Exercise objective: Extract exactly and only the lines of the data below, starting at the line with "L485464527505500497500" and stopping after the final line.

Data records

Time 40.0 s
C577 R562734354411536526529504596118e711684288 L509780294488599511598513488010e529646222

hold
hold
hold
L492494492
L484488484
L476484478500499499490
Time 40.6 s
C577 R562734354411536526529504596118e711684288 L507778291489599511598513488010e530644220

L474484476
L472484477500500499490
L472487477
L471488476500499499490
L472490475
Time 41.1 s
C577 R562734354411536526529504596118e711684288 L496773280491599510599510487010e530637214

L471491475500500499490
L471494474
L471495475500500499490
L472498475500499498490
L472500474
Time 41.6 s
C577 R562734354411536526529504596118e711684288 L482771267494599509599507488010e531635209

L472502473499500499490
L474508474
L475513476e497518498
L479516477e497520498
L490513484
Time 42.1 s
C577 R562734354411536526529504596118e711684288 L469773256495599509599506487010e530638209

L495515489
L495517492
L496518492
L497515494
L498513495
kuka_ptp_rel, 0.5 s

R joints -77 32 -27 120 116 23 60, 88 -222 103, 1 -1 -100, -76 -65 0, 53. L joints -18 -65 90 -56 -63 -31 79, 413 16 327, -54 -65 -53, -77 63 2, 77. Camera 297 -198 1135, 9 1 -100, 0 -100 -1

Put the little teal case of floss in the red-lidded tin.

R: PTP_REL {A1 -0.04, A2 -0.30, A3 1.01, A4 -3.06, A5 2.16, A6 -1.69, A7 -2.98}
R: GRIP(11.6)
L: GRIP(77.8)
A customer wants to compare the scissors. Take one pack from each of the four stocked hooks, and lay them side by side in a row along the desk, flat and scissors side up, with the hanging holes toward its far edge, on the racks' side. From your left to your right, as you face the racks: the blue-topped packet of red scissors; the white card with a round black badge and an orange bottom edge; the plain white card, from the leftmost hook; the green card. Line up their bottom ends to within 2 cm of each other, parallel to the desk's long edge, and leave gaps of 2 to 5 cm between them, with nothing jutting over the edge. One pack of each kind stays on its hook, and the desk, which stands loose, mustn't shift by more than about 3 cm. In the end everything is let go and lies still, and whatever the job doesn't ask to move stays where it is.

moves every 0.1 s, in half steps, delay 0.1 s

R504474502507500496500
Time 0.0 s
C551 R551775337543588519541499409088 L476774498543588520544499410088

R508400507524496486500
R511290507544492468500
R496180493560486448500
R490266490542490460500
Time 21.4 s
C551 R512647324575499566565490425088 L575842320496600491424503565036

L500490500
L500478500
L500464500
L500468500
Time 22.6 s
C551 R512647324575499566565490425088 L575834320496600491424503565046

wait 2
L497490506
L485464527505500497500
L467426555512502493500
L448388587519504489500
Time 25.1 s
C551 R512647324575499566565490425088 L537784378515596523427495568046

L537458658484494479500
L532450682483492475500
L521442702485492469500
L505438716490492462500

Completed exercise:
L485464527505500497500
L467426555512502493500
L448388587519504489500
Time 25.1 s
C551 R512647324575499566565490425088 L537784378515596523427495568046

L537458658484494479500
L532450682483492475500
L521442702485492469500
L505438716490492462500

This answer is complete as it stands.